By Margaret Maccoll
It is more than likely the whales migrating past our beaches through July will be pregnant humpback females making their way to Hervey Bay.
After more than 20 years of research following the whale migration doctors Trish and Wally Franklin have discovered the annual migration is a “structured procession” dominated by mature females.
“The mature females change their position in the migration subject to their reproductive status,” Dr Wally Franklin said.
Females that are pregnant spend twice as long in the Antarctic feeding up.
They are the last group to leave the Antarctic and while there are some births along the journey most whales are born in the warmer waters of the southern Barrier Reef.
So important to the whales is the annual migration even babies born on the journey continue on to experience the migration.
The Franklin’s research found there were times in Hervey Bay when males made themselves scarce, leaving young whales some time with the females.
During August and September mature females hang out in Hervey Bay with young male and female whales aged about one to five years.
“It gives the youngsters a chance to meet and play,” Dr Franklin said.

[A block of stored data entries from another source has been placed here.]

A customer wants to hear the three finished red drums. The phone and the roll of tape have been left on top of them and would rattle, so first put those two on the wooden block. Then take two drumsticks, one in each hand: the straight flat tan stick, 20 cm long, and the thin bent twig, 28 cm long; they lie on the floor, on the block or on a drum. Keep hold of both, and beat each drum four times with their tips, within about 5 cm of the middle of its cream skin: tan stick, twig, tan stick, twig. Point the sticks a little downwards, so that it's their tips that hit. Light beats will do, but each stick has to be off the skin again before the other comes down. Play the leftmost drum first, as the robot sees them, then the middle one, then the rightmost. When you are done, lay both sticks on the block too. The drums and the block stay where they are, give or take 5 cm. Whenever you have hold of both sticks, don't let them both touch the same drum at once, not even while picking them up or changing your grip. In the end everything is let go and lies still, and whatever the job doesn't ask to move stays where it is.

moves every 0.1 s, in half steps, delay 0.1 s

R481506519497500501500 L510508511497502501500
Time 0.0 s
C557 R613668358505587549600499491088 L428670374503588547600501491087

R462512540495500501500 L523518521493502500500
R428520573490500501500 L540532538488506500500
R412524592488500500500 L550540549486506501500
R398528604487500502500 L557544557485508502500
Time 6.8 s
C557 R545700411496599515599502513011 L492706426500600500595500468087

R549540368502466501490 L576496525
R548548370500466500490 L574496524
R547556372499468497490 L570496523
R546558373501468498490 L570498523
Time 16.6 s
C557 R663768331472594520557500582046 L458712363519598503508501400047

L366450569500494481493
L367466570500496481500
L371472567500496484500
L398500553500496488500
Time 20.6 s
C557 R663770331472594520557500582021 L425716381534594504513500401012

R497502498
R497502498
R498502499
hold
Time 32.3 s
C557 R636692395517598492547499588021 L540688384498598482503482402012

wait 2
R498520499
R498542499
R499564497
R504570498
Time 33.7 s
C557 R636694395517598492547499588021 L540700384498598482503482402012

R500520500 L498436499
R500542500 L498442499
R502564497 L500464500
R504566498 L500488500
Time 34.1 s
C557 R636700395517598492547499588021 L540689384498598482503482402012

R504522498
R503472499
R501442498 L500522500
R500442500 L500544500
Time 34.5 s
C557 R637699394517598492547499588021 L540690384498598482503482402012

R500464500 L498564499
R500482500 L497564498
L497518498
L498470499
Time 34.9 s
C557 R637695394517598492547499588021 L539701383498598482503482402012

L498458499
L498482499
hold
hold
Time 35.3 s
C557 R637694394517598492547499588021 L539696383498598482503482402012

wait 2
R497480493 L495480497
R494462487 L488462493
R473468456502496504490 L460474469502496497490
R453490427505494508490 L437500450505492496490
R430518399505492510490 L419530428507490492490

From September to October mothers with calves, accompanied by a few male escorts, dominate the bay.
These whales stop in Hervey Bay until the calves are more robust and after about a month take them south on their first migration trip.
There are few adult male whales in Hervey Bay in August and only a few male escorts that accompany mothers and calves in September and October.
However the males accompanying the procession like to be centre stage and tend to occupy the middle of the procession book-ended by females.
The research by the Franklins has found the whales journey north includes some time of nurturing between mature females and the young.
The Franklins have spent decades identifying and following individual whales during their annual migrations.
Through their Oceania Project the couple have conducted long term studies of humpback whales, having identified hundreds of individuals by their markings.
The more they learn the more questions arise, Dr Franklin said.